In attempting to full its open lifeguard positions, the department has increased its marketing budget by 75% to reach prospective employees and fill ranks that were depleted by the pandemic, a city-wide hiring freeze in 2020 and reduced training classes as Austin emerged from the pandemic. The aquatics operating budget within the department is about $11.5 million, and the lifeguard program costs about $3.9 million a year, McNeely said.

Cobb said he thinks the department didn't do enough to prepare for predictable lifeguard shortages this summer. With heat arriving to Austin unseasonably early, pools have been busy this year and staff is working longer hours to keep up with demand. A spokesperson for the department said shifts are the same length as before but lifeguards 16 and older have been authorized to work up to 8 hours of overtime a week because of the staffing shortages

Cobb said as more lifeguards are trained the situation is improving, but said he is still frustrated with how things have been handled. He said the city should have announced the increased base pay of $16 an hour and the lifeguard bonuses earlier in the year to get an earlier start on summer hiring.

“It’s going to be a hot summer. Barton Springs and the other pools are a vital part of the way people in Austin live. It’s because of this failure on the part of the Parks and Recreation Department that we are in the situation that we are in today,” he said. “If we go back to our regular pay rate, the one with the $1 increase and do not raise the wages to $22 in the next budget, the pools will again be closed in part next spring. So they need to deal with the situation now.”

The pay scale and other lingering issues related to the coronavirus pandemic are also leading some lifeguards to leave the city’s employment. Patrick Labay, who worked as a guard since 2015 and served as a facility manager at Deep Eddy, left his role in late May. Labay said he has always worked multiple jobs and said he got tired of the work conditions at the pools.

“The scheduling became completely unable to accommodate the flexibility that I needed, so I couldn't get shifts dropped. When I was sick, I felt that I had to come in because there was no one else to cover,” Labay said. “We're all starting to figure out what we're willing to pay for, for what we're willing to get. That's something that the city has to figure out.”

'This is a priority'

City Council members Fuentes and Vela both said the vacancies in aquatics and other city departments are more complicated than simply low wages, but said they think raising pay will help. Vela also said he supports many of the lifeguards’ requests, including providing full-time benefits to those who work year-round. 

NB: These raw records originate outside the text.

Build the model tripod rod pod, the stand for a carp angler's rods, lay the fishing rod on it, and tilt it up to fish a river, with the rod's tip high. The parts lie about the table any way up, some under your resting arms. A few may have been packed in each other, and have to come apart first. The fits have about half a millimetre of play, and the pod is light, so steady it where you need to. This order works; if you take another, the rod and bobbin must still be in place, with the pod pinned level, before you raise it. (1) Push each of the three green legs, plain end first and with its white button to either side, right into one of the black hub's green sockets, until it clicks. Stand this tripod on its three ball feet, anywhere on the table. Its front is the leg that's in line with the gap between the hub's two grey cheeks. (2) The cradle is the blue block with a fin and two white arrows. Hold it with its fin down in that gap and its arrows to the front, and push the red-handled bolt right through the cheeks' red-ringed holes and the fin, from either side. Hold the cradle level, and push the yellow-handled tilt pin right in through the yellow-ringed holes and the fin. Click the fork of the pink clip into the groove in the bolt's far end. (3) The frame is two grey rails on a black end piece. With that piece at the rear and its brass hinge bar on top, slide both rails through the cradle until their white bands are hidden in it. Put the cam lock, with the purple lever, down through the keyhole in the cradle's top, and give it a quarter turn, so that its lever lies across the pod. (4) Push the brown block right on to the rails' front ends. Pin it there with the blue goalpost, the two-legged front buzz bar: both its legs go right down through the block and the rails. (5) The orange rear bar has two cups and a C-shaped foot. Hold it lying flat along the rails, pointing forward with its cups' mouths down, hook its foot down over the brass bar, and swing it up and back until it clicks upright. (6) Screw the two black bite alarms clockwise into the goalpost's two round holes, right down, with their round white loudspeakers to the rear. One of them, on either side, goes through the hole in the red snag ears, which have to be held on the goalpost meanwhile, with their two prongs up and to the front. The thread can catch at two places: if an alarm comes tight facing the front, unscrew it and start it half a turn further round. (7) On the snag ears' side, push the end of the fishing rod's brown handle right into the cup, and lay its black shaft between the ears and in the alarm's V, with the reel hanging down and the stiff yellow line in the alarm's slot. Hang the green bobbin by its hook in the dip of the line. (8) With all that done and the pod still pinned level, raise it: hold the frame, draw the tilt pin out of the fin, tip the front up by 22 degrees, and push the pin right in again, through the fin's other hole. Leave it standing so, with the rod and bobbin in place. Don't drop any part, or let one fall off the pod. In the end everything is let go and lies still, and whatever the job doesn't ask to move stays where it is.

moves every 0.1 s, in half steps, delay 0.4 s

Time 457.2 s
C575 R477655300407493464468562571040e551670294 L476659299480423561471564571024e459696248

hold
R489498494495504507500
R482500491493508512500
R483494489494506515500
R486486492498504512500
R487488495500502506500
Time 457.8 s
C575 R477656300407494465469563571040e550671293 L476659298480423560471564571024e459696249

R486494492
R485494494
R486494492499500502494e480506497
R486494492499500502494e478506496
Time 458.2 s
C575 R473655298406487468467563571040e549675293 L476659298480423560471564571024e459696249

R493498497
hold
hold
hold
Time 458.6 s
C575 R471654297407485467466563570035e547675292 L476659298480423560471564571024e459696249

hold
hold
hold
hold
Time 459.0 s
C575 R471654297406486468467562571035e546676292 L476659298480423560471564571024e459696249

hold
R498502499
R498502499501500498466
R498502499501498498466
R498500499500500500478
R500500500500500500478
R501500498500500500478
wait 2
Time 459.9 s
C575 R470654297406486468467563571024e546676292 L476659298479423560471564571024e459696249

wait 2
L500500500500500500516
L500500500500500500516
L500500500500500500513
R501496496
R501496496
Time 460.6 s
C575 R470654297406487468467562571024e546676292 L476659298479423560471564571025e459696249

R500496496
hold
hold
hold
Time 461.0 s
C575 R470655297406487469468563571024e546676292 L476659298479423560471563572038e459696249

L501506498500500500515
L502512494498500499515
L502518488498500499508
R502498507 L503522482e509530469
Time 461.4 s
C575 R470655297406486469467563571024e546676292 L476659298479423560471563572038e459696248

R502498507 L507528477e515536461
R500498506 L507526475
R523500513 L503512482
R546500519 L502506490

“This is a priority because by addressing our lifeguard shortage, we're also addressing the other growing pains that our city is facing,” Fuentes said.

Vela said it’s important to get this right, both for city staff and for the residents who expect to be able to use city-owned aquatic facilities, especially as temperatures continue to rise.

“Austin has this beautiful collection of swimming pools, beautiful parks, and what's the point of having these amazing facilities, if we can’t open them?” he said. “When people want to go swimming on a hot summer day and their pool is closed because of a lifeguard shortage, that negatively impacts the city. That hurts our relationship with our city or our citizens. We've got to provide the services that people have come to expect.”